Das Handelsblatt berichtet, die EU-Kommission wolle am Donnerstag ein Bußgeld gegen den Tech-Giganten verkünden – ein Schritt, der den Streit mit der Trump-Regierung über digitale Dienste weiter anheizen könnte.
Die Europäische Kommission wird nach Informationen des Wirtschaftsmagazins Handelsblatt voraussichtlich erstmals eine Geldbuße gegen den Suchmaschinenkonzern Google auf Grundlage des Gesetzes über digitale Märkte (DMA) bekanntgeben.
Unter Berufung auf zwei anonyme, hochrangige EU-Beamte berichtet die Zeitung, die mögliche Geldbuße in Höhe von rund einer Milliarde Euro solle am Donnerstag vorgestellt werden. Sie stehe im Zusammenhang mit zwei zentralen Verfahren wegen mutmaßlichen Missbrauchs von Marktmacht.
Im ersten Verfahren geht es demnach darum, ob Google bei der Online-Suche eigene Dienste bevorzugt. Im zweiten steht der Vorwurf im Mittelpunkt, der Konzern hindere App-Entwickler daran, auf Download-Möglichkeiten außerhalb des Google Play Store hinzuweisen.
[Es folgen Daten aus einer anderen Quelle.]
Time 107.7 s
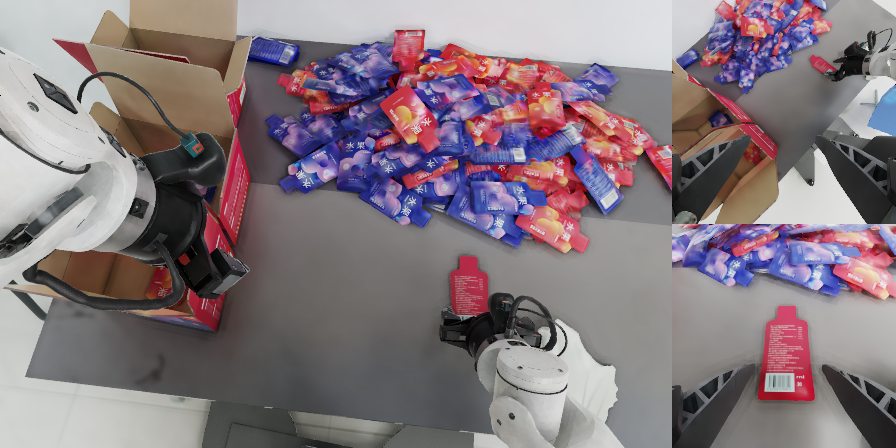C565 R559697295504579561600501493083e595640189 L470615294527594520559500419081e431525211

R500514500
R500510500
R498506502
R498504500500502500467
Über die genaue Höhe der Strafe entscheidet das Kollegium der EU-Kommissare, also das von Ursula von der Leyen geführte Spitzenorgan der EU-Exekutive.
Die Kommission hatte beide Verfahren im März 2024 eingeleitet.
Google hat die Berichte des Handelsblatt bislang nicht öffentlich kommentiert. Auch der Pressedienst der Europäischen Kommission reagierte bis zur Veröffentlichung nicht auf eine Anfrage von Euronews.
Die nun kolportierte Strafzahlung fällt unter den DMA-Rahmen. Das Regelwerk verpflichtet große Technologiekonzerne im EU-Markt zu mehr Wettbewerb, damit Nutzerinnen und Nutzer mehr Auswahl erhalten.
Die DMA-Regeln hatte die Regierung des damaligen US-Präsidenten Donald Trump in der Vergangenheit scharf kritisiert. Washington warf Brüssel wiederholt vor, amerikanische Unternehmen unfair ins Visier zu nehmen.
Die aktuellen Berichte folgen wenige Tage nachdem die Europäische Kommission Google verpflichtet hat, ab Januar 2027 Suchdaten mit konkurrierenden Suchmaschinen zu teilen und das Android-Betriebssystem für konkurrierende KI-Dienste zu öffnen, ebenfalls auf Basis des DMA.
Damals erklärte die zuständige EU-Kommissarin Henna Virkkunen, dies werde den Menschen in der EU eine „größere Auswahl“ an Diensten ermöglichen.
Kent Walker, bei Google zuständig für globale Angelegenheiten, warnte, der Schritt der EU berge das Risiko, „wichtige Schutzvorkehrungen für den Datenschutz und die Sicherheit von Millionen Europäerinnen und Europäern zu untergraben“.
Bei Verstößen gegen den DMA können Geldbußen von bis zu zehn Prozent des weltweiten Jahresumsatzes eines Unternehmens verhängt werden.
Googles Mutterkonzern Alphabet erzielte 2025 einen Rekordjahresumsatz von 402,8 Milliarden Dollar (353,08 Milliarden Euro).